Q-Peak has been involved in solid-state lasers since 1985 during the time when the pumping mechanism for solid-state lasers transitioned from flash-lamps to diode lasers. Lasers based on flash-lamp pumped Neodymium-, Erbium-, Thulium-, and Holmium-doped laser materials (the Laser 1-2-3) was Q-Peak’s first product. Another early product line was based on Titanium-doped sapphire and included a cw, tunable, single-frequency laser (the Titan cw); a tunable, pulsed, Ti-sapphire laser (the Titan P); and a mode-locked Ti-sapphire laser (the Titan ML).

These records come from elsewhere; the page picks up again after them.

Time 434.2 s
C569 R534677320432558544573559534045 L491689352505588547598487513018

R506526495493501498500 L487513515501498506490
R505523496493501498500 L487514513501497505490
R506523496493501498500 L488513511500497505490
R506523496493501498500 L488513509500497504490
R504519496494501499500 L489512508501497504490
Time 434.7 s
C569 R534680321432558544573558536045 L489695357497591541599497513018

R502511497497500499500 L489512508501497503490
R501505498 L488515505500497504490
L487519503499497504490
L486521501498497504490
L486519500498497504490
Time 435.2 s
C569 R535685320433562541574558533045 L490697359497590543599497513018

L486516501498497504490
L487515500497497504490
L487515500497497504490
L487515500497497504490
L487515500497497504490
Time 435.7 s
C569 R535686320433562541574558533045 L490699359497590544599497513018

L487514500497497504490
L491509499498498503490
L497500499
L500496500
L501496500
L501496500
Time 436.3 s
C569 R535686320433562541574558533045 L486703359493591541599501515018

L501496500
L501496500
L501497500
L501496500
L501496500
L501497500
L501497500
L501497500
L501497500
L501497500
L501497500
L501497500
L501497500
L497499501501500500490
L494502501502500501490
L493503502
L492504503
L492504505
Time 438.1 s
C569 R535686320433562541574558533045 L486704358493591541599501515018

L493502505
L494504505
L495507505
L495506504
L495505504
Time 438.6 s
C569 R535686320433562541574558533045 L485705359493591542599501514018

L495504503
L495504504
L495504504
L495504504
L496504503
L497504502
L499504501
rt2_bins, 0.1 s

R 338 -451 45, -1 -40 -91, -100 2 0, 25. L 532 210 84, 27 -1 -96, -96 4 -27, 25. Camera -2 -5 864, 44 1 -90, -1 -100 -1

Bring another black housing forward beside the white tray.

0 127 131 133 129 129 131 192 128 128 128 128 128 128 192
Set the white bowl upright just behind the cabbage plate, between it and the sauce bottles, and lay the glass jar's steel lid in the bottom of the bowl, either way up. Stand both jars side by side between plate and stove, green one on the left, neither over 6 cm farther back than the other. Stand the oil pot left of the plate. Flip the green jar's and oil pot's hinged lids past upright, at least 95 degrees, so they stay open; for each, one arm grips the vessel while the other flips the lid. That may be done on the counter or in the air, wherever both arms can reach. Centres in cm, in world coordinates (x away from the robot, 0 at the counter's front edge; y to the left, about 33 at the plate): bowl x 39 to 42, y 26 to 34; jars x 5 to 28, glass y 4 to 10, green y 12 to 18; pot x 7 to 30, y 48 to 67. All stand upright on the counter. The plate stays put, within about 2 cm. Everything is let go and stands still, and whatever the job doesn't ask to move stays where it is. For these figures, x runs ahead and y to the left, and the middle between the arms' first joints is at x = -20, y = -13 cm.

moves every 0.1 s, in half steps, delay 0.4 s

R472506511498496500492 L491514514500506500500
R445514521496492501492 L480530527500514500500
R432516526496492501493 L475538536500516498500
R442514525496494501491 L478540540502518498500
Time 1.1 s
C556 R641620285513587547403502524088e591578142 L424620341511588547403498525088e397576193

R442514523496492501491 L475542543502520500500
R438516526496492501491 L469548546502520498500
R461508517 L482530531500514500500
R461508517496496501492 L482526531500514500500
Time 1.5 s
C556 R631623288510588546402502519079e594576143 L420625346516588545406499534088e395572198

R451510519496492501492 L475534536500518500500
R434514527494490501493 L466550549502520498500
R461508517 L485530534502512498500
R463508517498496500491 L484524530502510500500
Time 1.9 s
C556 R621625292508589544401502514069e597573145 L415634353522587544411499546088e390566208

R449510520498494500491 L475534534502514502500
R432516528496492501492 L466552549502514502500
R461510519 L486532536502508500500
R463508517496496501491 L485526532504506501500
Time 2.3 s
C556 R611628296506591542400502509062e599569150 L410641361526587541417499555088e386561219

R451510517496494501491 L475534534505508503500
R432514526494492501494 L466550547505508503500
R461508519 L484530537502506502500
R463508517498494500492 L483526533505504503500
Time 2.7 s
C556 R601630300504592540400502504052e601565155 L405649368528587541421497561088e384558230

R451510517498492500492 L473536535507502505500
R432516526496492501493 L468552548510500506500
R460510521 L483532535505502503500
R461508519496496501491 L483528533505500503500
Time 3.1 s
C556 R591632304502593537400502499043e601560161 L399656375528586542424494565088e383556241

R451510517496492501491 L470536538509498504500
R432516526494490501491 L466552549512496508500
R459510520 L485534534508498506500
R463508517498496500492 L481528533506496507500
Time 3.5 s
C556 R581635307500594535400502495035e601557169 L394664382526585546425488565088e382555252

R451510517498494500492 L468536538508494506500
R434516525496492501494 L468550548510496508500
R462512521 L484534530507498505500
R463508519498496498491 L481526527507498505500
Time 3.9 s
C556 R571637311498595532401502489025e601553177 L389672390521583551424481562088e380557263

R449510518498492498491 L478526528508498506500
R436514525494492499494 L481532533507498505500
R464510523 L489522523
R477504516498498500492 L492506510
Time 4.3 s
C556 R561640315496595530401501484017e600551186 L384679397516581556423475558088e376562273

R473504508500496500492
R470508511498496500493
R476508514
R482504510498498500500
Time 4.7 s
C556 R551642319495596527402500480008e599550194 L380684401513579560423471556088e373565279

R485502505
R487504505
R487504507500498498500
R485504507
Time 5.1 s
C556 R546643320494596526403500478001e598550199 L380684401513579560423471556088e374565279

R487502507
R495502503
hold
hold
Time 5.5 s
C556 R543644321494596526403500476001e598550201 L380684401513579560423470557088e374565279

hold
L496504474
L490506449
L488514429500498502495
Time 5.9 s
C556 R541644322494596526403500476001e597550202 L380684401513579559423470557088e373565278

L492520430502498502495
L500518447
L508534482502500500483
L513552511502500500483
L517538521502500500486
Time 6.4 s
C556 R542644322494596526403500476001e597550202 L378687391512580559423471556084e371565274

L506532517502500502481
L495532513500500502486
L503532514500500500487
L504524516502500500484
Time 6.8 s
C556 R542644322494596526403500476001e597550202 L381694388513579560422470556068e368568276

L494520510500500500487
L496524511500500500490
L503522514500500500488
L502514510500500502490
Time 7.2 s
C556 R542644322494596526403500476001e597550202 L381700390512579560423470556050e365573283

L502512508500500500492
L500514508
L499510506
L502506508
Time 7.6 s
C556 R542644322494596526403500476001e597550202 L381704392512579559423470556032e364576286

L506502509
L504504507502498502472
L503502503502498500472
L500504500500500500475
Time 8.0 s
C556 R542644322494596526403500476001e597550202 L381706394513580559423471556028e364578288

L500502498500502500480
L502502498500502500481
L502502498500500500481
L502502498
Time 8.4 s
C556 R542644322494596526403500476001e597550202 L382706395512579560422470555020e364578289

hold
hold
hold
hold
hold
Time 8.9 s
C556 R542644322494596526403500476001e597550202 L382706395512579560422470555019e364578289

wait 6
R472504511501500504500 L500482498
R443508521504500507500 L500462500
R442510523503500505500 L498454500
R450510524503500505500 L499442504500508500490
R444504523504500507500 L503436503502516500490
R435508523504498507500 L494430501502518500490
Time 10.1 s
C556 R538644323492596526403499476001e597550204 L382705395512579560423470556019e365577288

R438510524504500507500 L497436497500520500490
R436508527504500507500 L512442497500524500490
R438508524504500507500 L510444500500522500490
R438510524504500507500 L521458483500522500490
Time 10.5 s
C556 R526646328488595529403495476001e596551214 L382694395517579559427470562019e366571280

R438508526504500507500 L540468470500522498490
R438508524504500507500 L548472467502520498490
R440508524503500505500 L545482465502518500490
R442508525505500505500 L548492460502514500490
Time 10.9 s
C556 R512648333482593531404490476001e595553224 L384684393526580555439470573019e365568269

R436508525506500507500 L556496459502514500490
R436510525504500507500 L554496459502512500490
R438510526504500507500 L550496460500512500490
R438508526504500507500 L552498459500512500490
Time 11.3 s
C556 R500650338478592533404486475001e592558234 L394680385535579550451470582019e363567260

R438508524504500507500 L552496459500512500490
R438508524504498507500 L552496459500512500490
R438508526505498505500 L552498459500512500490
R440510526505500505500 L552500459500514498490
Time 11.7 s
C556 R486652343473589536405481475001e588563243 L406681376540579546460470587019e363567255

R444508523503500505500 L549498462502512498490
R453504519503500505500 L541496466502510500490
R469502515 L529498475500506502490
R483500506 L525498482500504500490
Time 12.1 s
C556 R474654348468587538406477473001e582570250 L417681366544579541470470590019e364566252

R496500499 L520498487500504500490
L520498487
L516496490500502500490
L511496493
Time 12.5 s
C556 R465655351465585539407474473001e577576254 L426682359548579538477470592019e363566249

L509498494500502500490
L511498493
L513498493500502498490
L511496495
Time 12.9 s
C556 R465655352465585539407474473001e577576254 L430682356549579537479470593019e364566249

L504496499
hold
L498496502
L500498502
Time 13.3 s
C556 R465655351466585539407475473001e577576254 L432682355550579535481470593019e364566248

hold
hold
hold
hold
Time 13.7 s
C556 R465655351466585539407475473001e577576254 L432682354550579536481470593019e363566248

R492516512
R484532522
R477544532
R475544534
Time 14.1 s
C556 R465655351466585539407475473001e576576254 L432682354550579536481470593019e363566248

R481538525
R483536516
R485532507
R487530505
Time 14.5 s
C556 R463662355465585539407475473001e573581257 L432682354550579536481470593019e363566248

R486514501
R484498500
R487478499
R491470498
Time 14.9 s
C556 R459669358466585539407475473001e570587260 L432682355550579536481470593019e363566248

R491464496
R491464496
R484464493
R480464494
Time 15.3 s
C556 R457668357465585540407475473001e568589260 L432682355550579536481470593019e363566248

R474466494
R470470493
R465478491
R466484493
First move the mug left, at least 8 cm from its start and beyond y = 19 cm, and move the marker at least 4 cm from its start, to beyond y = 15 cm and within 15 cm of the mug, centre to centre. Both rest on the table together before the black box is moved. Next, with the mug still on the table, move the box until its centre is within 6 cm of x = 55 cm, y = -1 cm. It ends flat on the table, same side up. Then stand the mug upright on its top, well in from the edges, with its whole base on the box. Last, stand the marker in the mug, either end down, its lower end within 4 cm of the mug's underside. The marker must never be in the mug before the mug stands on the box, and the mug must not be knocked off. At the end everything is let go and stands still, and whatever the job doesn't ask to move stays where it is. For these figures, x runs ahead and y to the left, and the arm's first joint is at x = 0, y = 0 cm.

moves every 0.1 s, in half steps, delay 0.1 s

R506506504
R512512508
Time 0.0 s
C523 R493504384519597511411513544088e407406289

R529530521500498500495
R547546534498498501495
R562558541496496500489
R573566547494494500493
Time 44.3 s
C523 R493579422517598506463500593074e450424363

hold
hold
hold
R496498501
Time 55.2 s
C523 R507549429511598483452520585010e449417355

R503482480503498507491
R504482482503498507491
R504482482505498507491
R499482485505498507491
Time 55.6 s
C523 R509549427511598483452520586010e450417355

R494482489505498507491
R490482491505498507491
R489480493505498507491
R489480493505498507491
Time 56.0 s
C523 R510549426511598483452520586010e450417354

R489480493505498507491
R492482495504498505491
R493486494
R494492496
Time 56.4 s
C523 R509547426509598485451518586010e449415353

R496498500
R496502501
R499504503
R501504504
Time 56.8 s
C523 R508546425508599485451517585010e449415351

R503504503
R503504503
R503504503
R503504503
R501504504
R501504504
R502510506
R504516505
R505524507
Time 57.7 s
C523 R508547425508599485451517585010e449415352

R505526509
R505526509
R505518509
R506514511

Q-Peak is fully versed in a large range of solid-state laser media. This includes a number of rare earth ions and transition metals in a variety of laser host media. Q-Peak has particular experience with laser host media based upon Yttrium Lithium Fluoride (YLF) as higher efficiency is typically achieved with YLF versus YAG due to longer upper state lifetimes in YLF. Not included in the list below is our experience with solid-state laser media specifically in the area of ultra-fast lasers which can be found here. Link to Ultrafast Lasers
|Laser Ion||Host Media|
|Neodymium||YAG (1064 nm); YVO4 (1064 nm); YLF (1047 & 1053 nm)|
|Erbium||YLF (2810 nm); YAG (2937 nm); GGG (2821 nm); YSGG (2797 nm)|
|Thulium||YLF (1900 nm); YAG (2010 nm); YALO (1940 nm)|
|Holmium||YLF (2050 nm)|
|Ytterbium||YAG (1030 nm); S-FAP (1047 nm)|
|Chromium||YAG (1332 -1554)|
|Titanium||Al2O3 (650 – 1000 nm)|
Throughout Q-Peak’s 30-year history, we have constructed virtually every type of laser that has been developed including cw, long-pulse, and Q-switched operation. Pulsed, single-frequency lasers, tunable lasers, microchip lasers, and injection-seeded lasers are among the many types of lasers we have constructed. One of our core technologies involves multi-passing of laser media in a slab geometry that has yielded optical-to-optical efficiencies as high as 30% in a side-pumped geometry. Construction of master-oscillator/power amplifiers is one of our strengths. We also have experience with cryogenic operation of laser media such as Yb:YAG. Conversion of solid-state laser wavelengths to the UV or IR is a common requirement and is described in detail here. Link to Nonlinear Optics
While many applications for solid-state lasers have been replaced by fiber lasers, requirements of high pulse energy and low repetition rates are an area where solid-state promlasers have particular utility. Additionally, hybrid fiber laser/solid-state systems where low pulse energy amplification and waveform shaping is accomplished with a fiber-based front end and then amplified to high pulse energies with a solid-state amplifier is a marriage of the two technologies. Fiber laser pumping (with its high beam quality) also expands the usefulness and efficiency of solid-state lasers by allowing novel end-pumped geometries.